Consumers, Estate Agents and Redress Bill

The Committee consisted of the following Members:

Chairman: Mr. Martin Caton
Brown, Lyn (West Ham) (Lab)
Burt, Lorely (Solihull) (LD)
Clarke, Mr. Tom (Coatbridge, Chryston and Bellshill) (Lab)
Duddridge, James (Rochford and Southend, East) (Con)
Ellwood, Mr. Tobias (Bournemouth, East) (Con)
Fitzpatrick, Jim (Parliamentary Under-Secretary of State for Trade and Industry)
Gauke, Mr. David (South-West Hertfordshire) (Con)
Hodgson, Mrs. Sharon (Gateshead, East and Washington, West) (Lab)
Kramer, Susan (Richmond Park) (LD)
McCabe, Steve (Birmingham, Hall Green) (Lab)
McCartney, Mr. Ian (Minister for Trade)
Pound, Stephen (Ealing, North) (Lab)
Prisk, Mr. Mark (Hertford and Stortford) (Con)
Turner, Mr. Neil (Wigan) (Lab)
Wallace, Mr. Ben (Lancaster and Wyre) (Con)
Watson, Mr. Tom (West Bromwich, East) (Lab)
Mr C. Shaw, Committee Clerk
† attended the Committee

Public Bill Committee

Thursday 19 April 2007


[Mr. Martin Caton in the Chair]

Consumers, Estate Agents and Redress Bill

Clause 13

Investigation of complaints relating to disconnection of gas or electricity
9 am
Lorely Burt (Solihull) (LD): I beg to move amendment No. 53, in clause 13, page 9, line 41, at end add—
‘(8) If the Council refuses to investigate a complaint under subsection (4) it must write to the complainant as soon as reasonably possible, setting out—
(a) its decision not to investigate the complaint, and
(b) the reasons for its decision.’.
We have a two-handed situation on the Liberal-Democrat Benches, so I apologise in advance for any future confusion that we shall cause. I welcome you to the Chair, Mr. Caton, of this extremely well-mannered and productive Committee as it has so far proved to be.
The amendment is simple. It would introduce subsection (8) to ensure that, if the council refuses to investigate a complaint, the complainant is entitled to know in writing that it will not investigate the matter and the reason why it has taken that decision. Such a provision would be entirely reasonable and we look forward to hearing what other members of the Committee think of this sensible amendment.
The Parliamentary Under-Secretary of State for Trade and Industry (Jim Fitzpatrick): Good morning, Mr. Caton. The Committee warmly welcomed you and your co-Chairman on Tuesday and expressed its collective confidence in your skill to guide us through our deliberations. I am sure that I can say on behalf of Labour Members what a pleasure it is to see you in the Chair this morning.
Amendment No. 53 would require the new council to write to a consumer as soon as reasonably possible if it decided not to take up a complaint made by that consumer as a result of any of the exceptions listed in clause 13(4) and to provide reasons for its decision.

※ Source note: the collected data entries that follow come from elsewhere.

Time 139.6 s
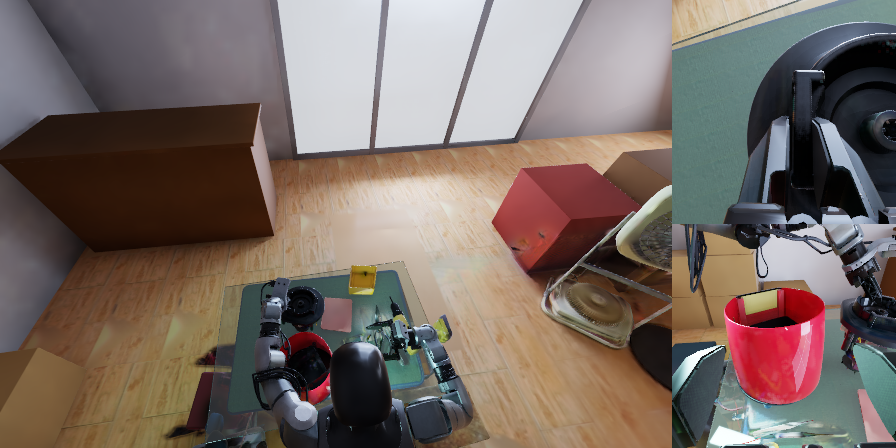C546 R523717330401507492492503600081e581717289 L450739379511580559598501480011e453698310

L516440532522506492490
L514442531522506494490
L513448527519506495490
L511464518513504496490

At present, the Department for Trade and Industry sets key performance indicators for its non-departmental public bodies as part of the annual budget and work programme round. That process results in targets. In the case of Energywatch, for example, the body has targets to resolve 95 per cent. of inquiries within 10 working days; to resolve 80 per cent. of complaints within 35 working days; and to resolve 95 per cent. of complaints within 66 working days.
Those targets and performance against the targets are published in the Energywatch annual report. The Committee can be sure that that will be a feature of the annual reports for the new council as provided by clause 7(2)(c), which allows the Secretary of State to specify matters to be included in the report. In future, for the new council we will establish a comprehensive set of performance targets that will be measurable and meaningful. They will be challenging and more precise than what is envisaged by the amendment, which refers to the council writing to the complainant
“as soon as reasonably possible”.
The performance targets will cover such issues as response times to consumers on any inquiry or correspondence and keep consumers informed about the progress of their inquiries. We want to ensure that the new council delivers on demanding targets to provide excellent service for consumers. The amendment attempts to set what should be best practice for the new council in dealing with consumers’ complaints. Since the functions of the new council are focused specifically on aiding consumers, the council should develop its own processes and targets for communicating with consumers.
We take the purpose of the amendment seriously and do not disagree with the overall objective. However, as I have explained, we are already doing what the amendment seeks by setting targets for non-departmental public bodies such as Energywatch. The system will provide us with the flexibility to set the right targets for the new council to ensure that it provides the high standards of service for consumers that we expect. In light of my explanation, I hope that the hon. Lady will understand why the Government are unable to accept the amendment and that she will withdraw it.
Lorely Burt: If the Minister is saying that the requirement to respond in writing to the complainant is already covered in the clause, I beg to ask leave to withdraw the amendment.
Amendment, by leave, withdrawn.
Clause 13 ordered to stand part of the Bill.

Clause 14

Reference of matters to the Gas and Electricity Markets Authority
Question proposed, That the clause stand part of the Bill.
Jim Fitzpatrick: Clause 14 requires the new council to refer a complaint that it considers to raise issues of general relevance made under clause 11(1)(a) to Ofgem. It will also be required to refer complaints made by designated vulnerable consumers and those relating to the disconnection or threatened disconnection of a gas or electricity supply to which clauses 12(3) or clause 13 apply. The council will refer such complaints when it considers that Ofgem’s regulatory functions may be exercisable and when Ofgem is not already aware of the complaint. When a complaint about a gas or electricity disconnection is made to the council and referred to Ofgem, the council is not obliged to investigate until the authority has had a reasonable chance to exercise its enforcement functions.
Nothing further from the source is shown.